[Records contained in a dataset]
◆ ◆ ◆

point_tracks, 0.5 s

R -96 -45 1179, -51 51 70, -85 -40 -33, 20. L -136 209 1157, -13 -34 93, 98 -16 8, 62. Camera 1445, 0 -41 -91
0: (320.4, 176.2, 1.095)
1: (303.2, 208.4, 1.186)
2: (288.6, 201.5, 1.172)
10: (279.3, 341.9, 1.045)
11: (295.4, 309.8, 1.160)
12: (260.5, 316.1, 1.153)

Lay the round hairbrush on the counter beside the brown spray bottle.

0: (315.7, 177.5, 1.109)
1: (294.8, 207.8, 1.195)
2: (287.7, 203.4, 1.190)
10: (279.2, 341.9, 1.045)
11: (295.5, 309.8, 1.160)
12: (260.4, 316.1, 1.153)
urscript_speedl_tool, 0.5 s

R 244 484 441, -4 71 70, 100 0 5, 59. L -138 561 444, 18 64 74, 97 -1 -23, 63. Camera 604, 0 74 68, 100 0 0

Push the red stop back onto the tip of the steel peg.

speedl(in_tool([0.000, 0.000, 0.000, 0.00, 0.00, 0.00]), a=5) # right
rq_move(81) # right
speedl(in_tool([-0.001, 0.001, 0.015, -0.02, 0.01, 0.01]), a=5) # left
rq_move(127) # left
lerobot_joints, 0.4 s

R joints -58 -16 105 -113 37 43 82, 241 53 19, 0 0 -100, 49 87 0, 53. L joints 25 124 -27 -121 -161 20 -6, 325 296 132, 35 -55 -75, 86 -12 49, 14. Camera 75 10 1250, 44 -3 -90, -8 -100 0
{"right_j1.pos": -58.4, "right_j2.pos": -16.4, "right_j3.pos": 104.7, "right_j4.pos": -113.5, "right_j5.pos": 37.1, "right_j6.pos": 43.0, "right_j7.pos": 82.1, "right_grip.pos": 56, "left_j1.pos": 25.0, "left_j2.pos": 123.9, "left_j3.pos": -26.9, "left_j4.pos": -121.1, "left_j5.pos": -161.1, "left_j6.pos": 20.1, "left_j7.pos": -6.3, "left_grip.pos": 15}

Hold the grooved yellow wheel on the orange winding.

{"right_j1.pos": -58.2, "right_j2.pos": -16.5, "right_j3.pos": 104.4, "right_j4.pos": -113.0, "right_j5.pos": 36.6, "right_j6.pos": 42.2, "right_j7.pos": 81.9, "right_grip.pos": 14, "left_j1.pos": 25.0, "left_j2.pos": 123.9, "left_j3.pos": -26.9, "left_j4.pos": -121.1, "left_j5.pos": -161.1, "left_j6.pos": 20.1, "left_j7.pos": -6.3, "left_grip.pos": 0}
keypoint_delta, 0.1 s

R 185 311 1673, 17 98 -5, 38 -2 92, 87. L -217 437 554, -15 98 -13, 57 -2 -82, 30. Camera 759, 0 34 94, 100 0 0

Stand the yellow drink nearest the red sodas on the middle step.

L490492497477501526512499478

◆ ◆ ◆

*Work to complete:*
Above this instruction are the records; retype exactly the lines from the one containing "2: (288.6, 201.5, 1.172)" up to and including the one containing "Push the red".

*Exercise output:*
2: (288.6, 201.5, 1.172)
10: (279.3, 341.9, 1.045)
11: (295.4, 309.8, 1.160)
12: (260.5, 316.1, 1.153)

Lay the round hairbrush on the counter beside the brown spray bottle.

0: (315.7, 177.5, 1.109)
1: (294.8, 207.8, 1.195)
2: (287.7, 203.4, 1.190)
10: (279.2, 341.9, 1.045)
11: (295.5, 309.8, 1.160)
12: (260.4, 316.1, 1.153)
urscript_speedl_tool, 0.5 s

R 244 484 441, -4 71 70, 100 0 5, 59. L -138 561 444, 18 64 74, 97 -1 -23, 63. Camera 604, 0 74 68, 100 0 0

Push the red stop back onto the tip of the steel peg.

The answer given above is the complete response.